Lights Out (Night One)

So, I was sitting in my room today thinking about how I could repay all of you guys for all the great support and comments, and I thought, “What about chapter 2 of my horror book? You know, the one with all the horror?” And I decided I’d put it off long enough. Part of me was saying, “No, do something else”, but I told that part of me, “Dude, it’s time. People are waiting.” So here you go:

WARNING

-=-=-=-=-=-=-=-=-=-=-=-

The passage you have can be fragmented at times, and it is not always clear what is going on. It is mysterious, as I intended, but a bit more mysterious than I wanted. I will edit it later, but keep in mind, this IS the first draft.

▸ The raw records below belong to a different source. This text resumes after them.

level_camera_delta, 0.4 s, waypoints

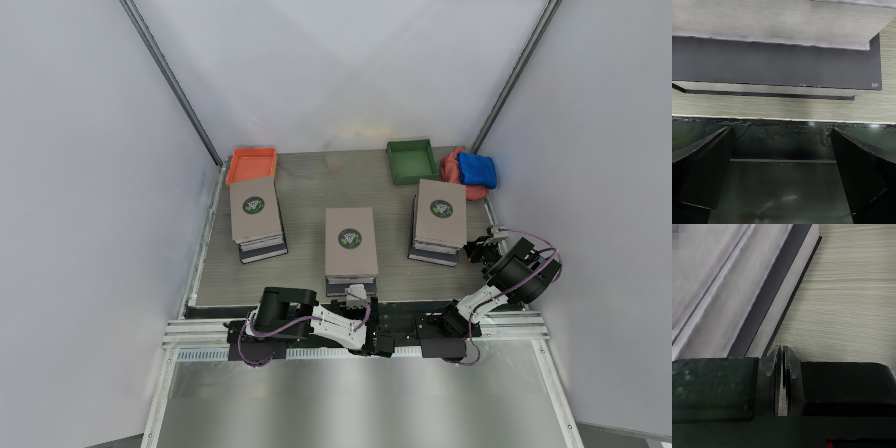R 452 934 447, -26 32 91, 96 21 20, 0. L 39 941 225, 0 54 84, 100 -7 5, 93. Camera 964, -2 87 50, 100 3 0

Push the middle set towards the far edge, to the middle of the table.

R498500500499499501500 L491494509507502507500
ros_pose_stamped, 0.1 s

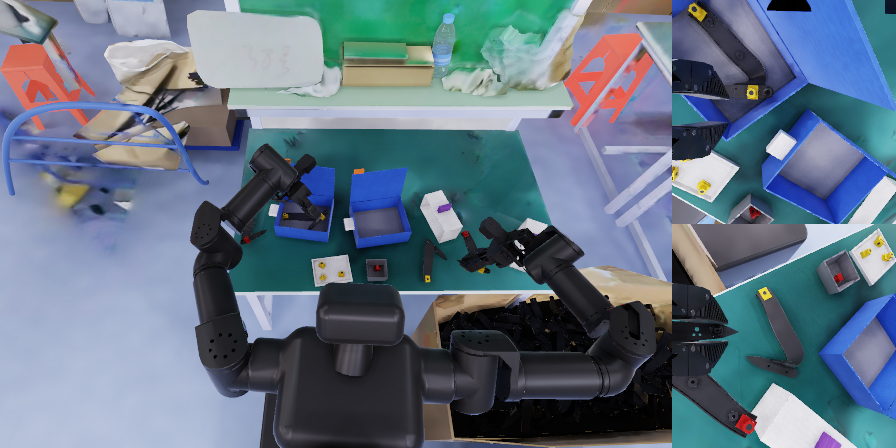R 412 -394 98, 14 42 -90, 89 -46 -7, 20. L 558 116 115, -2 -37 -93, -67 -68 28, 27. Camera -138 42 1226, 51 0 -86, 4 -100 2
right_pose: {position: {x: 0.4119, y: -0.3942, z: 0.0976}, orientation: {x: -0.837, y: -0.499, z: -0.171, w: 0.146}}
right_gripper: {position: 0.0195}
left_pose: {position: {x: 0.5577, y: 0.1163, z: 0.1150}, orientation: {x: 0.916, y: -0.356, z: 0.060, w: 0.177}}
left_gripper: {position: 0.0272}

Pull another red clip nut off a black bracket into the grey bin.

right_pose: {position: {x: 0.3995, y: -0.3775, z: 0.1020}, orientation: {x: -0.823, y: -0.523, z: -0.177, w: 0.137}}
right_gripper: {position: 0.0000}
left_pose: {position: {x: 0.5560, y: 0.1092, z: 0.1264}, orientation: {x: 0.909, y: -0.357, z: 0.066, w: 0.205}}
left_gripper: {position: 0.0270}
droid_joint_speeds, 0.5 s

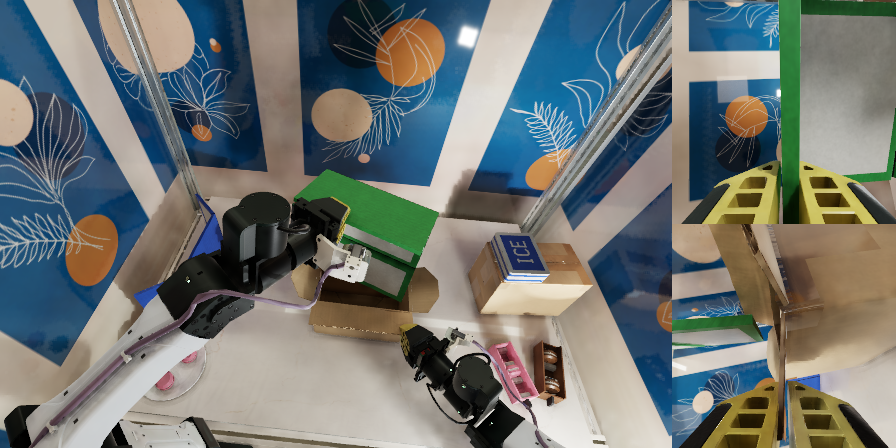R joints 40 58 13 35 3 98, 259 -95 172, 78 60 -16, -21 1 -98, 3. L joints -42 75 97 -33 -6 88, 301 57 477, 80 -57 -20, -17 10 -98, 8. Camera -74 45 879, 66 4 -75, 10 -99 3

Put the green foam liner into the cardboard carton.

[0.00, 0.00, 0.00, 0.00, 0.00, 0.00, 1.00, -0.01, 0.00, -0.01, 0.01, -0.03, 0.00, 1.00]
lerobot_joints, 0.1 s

   It’s dark. Everything’s dark. Not in the way that it was this afternoon, but normal dark. And it still scares me. Ever since that time my brother locked me in out broom closet, which is filled with things that seem like monsters with the lights out, I have had an irrational fear of the dark. Irrational it may be, but to this day, the dark is still my worst fear.

   Slowly, gradually, the blackness around me begins to fade into something viewable. I know that I’m dreaming, but, waiting for the scene around me to become clear, I desperately want to wake up.

   Then I’m seized with a feeling of glee. Not mine, I know that for sure. The part of me inside is scared to death. The setting around me has finally clarified. I’m standing in the road outside my house. Everything’s dark  and no one’s around, so I decide it must be night.

   Before I can have another thought, I begin to glide uncontrollably to the left. Apparently, the dream has ideas of its own about where I am to go.

   I go past the Brown’s, with the pink color scheme and perfectly ordered rosebeds, the Jones’ house with their dog sleeping in the front yard, and finally the Colette’s, with their odd modern house and a “Family” rock out front, and out of the neighborhood.

   I glide left, right, right again, and at the crossing between Windomere and Jefferson,, I hear a peculiar noise. It sounds like crying – many voices crying, echoey and from far away.

   As the feeling of glee intensifies, and the noises grow louder, I begin to glide faster, and at the same time, my vision begins to fade in a reverse version of how the dream started. The glee turns into anger as my view darkens. I begin to glide faster, and faster still, and as my vision disappears altogether, the crying turns subtly into an incomprehensible, yet sad song. . .

DARKNESS

   See? told you things with this chapter went a little wrong. Well, that’s what first drafts are for.